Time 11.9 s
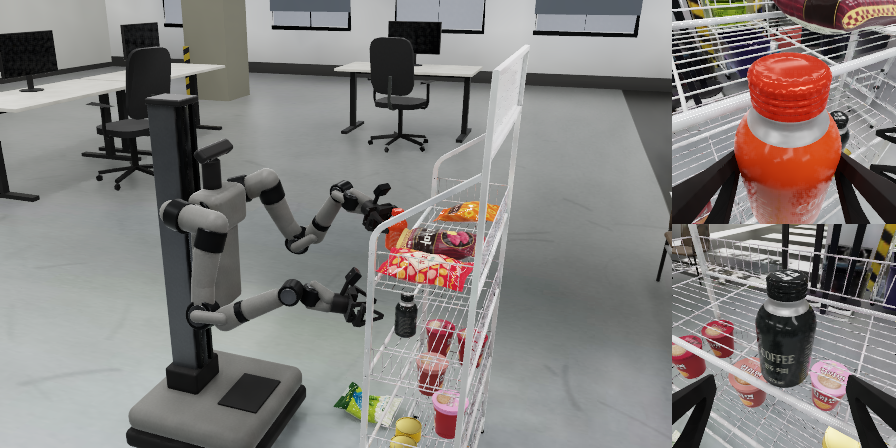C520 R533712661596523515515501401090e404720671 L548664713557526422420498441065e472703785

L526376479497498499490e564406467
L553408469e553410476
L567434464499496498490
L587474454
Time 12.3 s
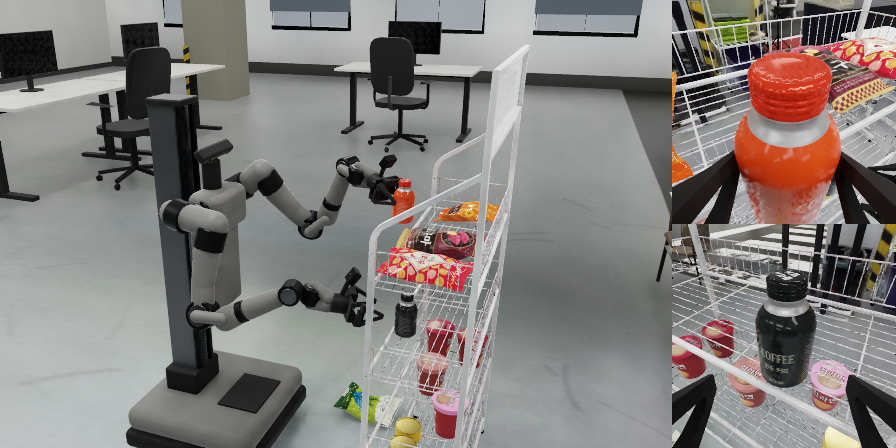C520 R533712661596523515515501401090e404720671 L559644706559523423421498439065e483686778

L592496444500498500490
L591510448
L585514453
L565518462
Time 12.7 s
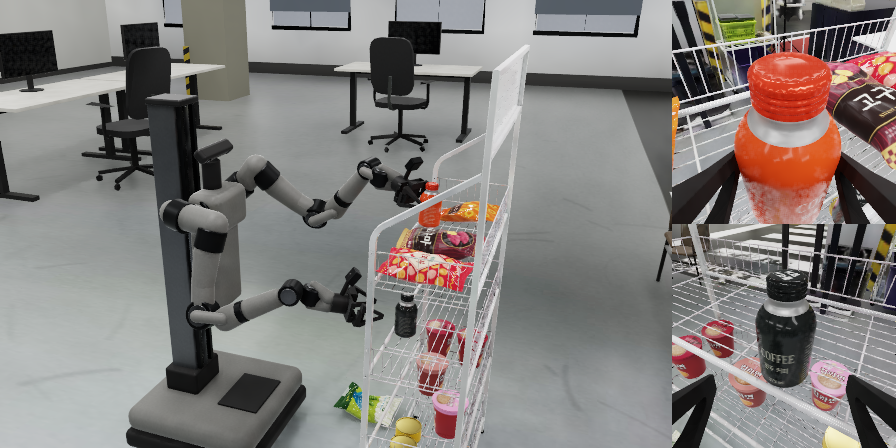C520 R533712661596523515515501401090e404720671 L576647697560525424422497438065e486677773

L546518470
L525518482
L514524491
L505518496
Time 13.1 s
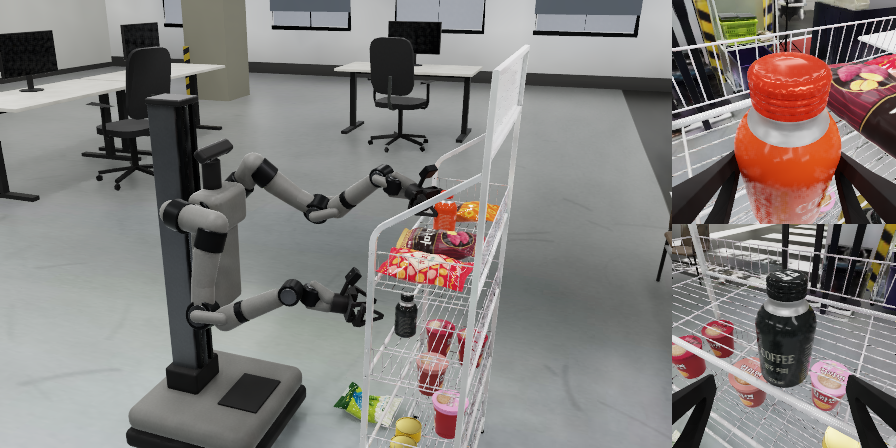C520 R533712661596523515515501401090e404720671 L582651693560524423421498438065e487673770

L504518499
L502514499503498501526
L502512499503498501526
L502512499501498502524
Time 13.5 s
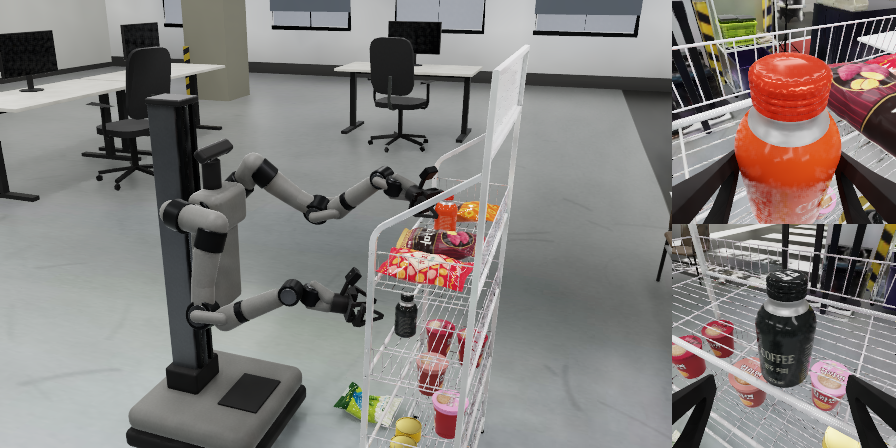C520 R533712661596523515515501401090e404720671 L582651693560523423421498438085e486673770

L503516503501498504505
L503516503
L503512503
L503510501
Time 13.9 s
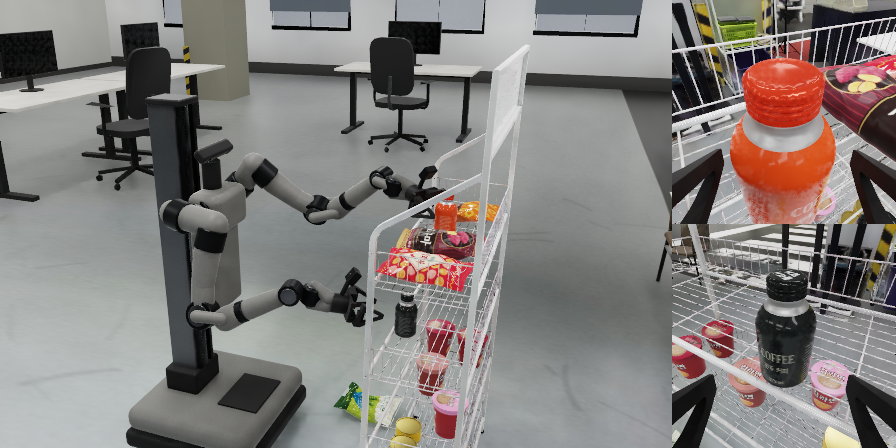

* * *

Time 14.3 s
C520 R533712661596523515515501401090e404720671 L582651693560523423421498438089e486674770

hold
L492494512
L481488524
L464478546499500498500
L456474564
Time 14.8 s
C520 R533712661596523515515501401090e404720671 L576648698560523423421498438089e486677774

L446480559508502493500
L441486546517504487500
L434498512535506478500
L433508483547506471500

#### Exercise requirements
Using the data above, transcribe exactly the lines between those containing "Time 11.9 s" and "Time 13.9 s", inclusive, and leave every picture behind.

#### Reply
Time 11.9 s
C520 R533712661596523515515501401090e404720671 L548664713557526422420498441065e472703785

L526376479497498499490e564406467
L553408469e553410476
L567434464499496498490
L587474454
Time 12.3 s
C520 R533712661596523515515501401090e404720671 L559644706559523423421498439065e483686778

L592496444500498500490
L591510448
L585514453
L565518462
Time 12.7 s
C520 R533712661596523515515501401090e404720671 L576647697560525424422497438065e486677773

L546518470
L525518482
L514524491
L505518496
Time 13.1 s
C520 R533712661596523515515501401090e404720671 L582651693560524423421498438065e487673770

L504518499
L502514499503498501526
L502512499503498501526
L502512499501498502524
Time 13.5 s
C520 R533712661596523515515501401090e404720671 L582651693560523423421498438085e486673770

L503516503501498504505
L503516503
L503512503
L503510501
Time 13.9 s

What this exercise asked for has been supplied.